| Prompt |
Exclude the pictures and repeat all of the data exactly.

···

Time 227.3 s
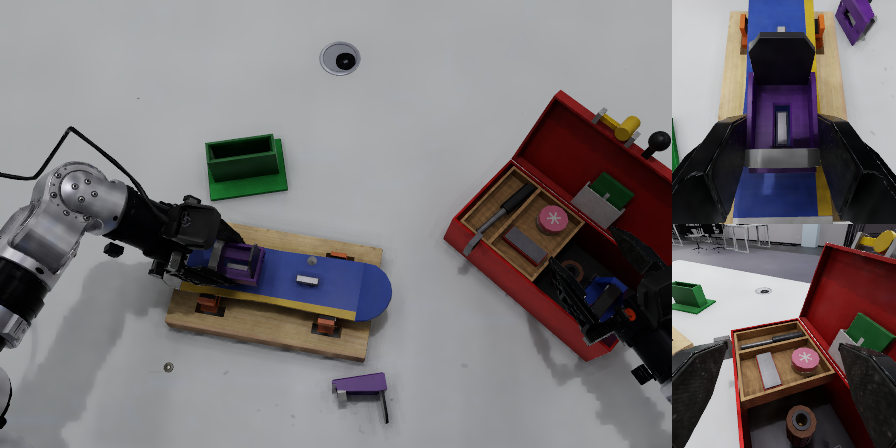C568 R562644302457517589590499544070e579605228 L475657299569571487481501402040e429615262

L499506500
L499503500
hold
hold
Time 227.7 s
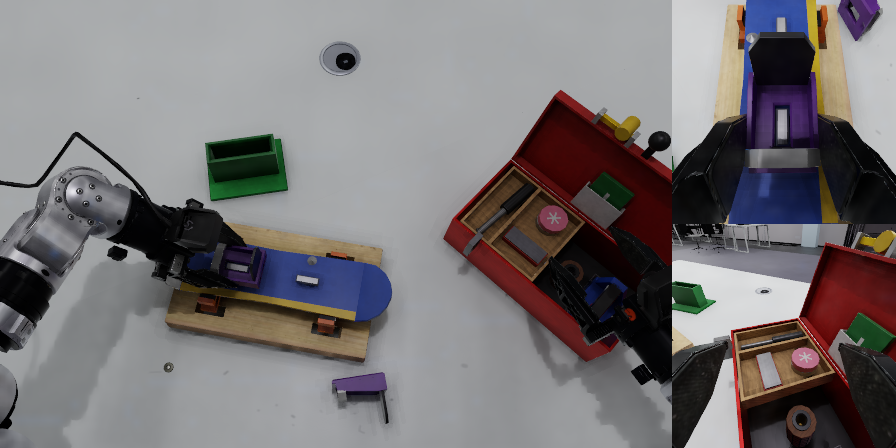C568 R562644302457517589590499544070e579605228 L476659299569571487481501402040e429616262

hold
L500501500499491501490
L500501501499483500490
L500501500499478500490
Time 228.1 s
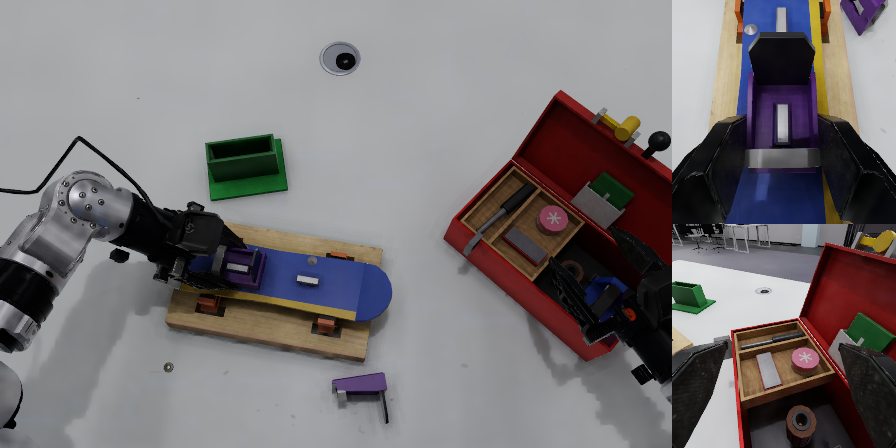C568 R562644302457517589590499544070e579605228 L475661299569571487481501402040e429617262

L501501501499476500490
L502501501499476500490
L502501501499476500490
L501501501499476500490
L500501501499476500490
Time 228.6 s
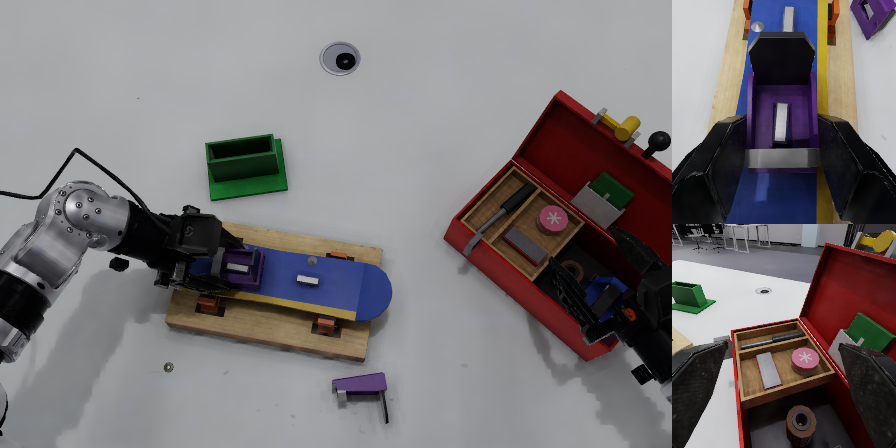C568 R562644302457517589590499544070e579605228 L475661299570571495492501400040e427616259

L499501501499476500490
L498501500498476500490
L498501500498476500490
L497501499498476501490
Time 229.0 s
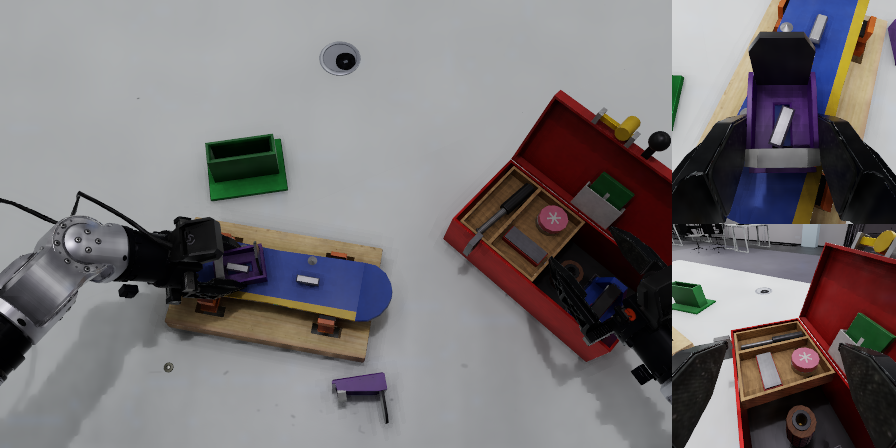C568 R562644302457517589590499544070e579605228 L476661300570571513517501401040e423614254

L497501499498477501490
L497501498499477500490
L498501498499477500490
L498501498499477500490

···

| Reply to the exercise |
Time 227.3 s
C568 R562644302457517589590499544070e579605228 L475657299569571487481501402040e429615262

L499506500
L499503500
hold
hold
Time 227.7 s
C568 R562644302457517589590499544070e579605228 L476659299569571487481501402040e429616262

hold
L500501500499491501490
L500501501499483500490
L500501500499478500490
Time 228.1 s
C568 R562644302457517589590499544070e579605228 L475661299569571487481501402040e429617262

L501501501499476500490
L502501501499476500490
L502501501499476500490
L501501501499476500490
L500501501499476500490
Time 228.6 s
C568 R562644302457517589590499544070e579605228 L475661299570571495492501400040e427616259

L499501501499476500490
L498501500498476500490
L498501500498476500490
L497501499498476501490
Time 229.0 s
C568 R562644302457517589590499544070e579605228 L476661300570571513517501401040e423614254

L497501499498477501490
L497501498499477500490
L498501498499477500490
L498501498499477500490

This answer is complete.